Last year, Bekum America welcomed more than 200 students to tour its facility in Williamston, MI, on Manufacturing Day to see its blow-molding machinery in action and learn about career opportunities. Live visits are not an option this year because of COVID-19, so Bekum America conducted a virtual tour that included machine demonstrations, presentations by Bekum employees, and a walk-through of the Apprenticeship Training Center.
“We are excited to welcome so many students to join us in celebrating Manufacturing Day in a virtual environment this year,” said Steve London, Bekum President and COO. “We plan on sharing the many opportunities and experiences of modern manufacturing and showing students the benefits of joining our industry.

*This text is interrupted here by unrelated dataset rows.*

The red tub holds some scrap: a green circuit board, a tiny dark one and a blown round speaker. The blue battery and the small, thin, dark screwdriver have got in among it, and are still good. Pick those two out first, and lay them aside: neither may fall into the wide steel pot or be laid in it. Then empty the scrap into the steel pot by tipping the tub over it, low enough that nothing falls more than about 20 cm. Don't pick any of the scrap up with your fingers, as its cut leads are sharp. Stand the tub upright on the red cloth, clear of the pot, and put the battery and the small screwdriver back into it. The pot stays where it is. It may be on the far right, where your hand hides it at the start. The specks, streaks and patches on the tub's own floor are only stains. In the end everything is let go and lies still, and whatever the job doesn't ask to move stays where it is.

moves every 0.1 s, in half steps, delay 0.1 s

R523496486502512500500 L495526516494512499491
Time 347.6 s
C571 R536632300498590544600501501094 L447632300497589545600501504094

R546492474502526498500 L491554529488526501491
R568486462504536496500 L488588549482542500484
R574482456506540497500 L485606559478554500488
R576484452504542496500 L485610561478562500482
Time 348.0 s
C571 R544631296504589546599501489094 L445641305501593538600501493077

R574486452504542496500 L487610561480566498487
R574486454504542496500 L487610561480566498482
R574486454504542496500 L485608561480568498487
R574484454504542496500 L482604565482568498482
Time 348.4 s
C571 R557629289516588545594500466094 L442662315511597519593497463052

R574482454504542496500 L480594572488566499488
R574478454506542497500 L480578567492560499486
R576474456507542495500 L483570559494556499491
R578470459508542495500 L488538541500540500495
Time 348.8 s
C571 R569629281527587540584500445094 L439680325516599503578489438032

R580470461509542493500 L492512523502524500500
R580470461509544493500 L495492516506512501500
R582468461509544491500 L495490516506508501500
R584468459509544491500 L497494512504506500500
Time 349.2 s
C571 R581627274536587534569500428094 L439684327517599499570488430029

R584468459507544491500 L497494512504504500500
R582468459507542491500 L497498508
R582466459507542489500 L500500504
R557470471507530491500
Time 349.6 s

Despite limitations associated with COVID-19, we are confident that students will get a great overview of our facility and our industry.”
As Clare Goldsberry notes in her article, “Manufacturing Day 2020 Celebrates an Essential Sector,” the annual event held on the first Friday of October honors manufacturers and showcases the manufacturing sector’s critical role in the US economy. “That was never made clearer than this year, when a global pandemic revealed just how crucial US manufacturing is across industry sectors,” writes Goldsberry.
Manufacturing Day is also designed to correct misperceptions about the industry, stressed Bekum America. Notably, by visiting modern manufacturing facilities young people can see first-hand that these plants are far-removed from the Dickensian clichés of dirty and unsafe factories where workers resemble beasts of burden. On the contrary, advanced manufacturing is powered by automation, virtual reality, 3D printing, and many other advanced technologies. Bekum America also reports that manufacturers have the highest job retention rates in the private sector and that 90% of the workforce have medical benefits.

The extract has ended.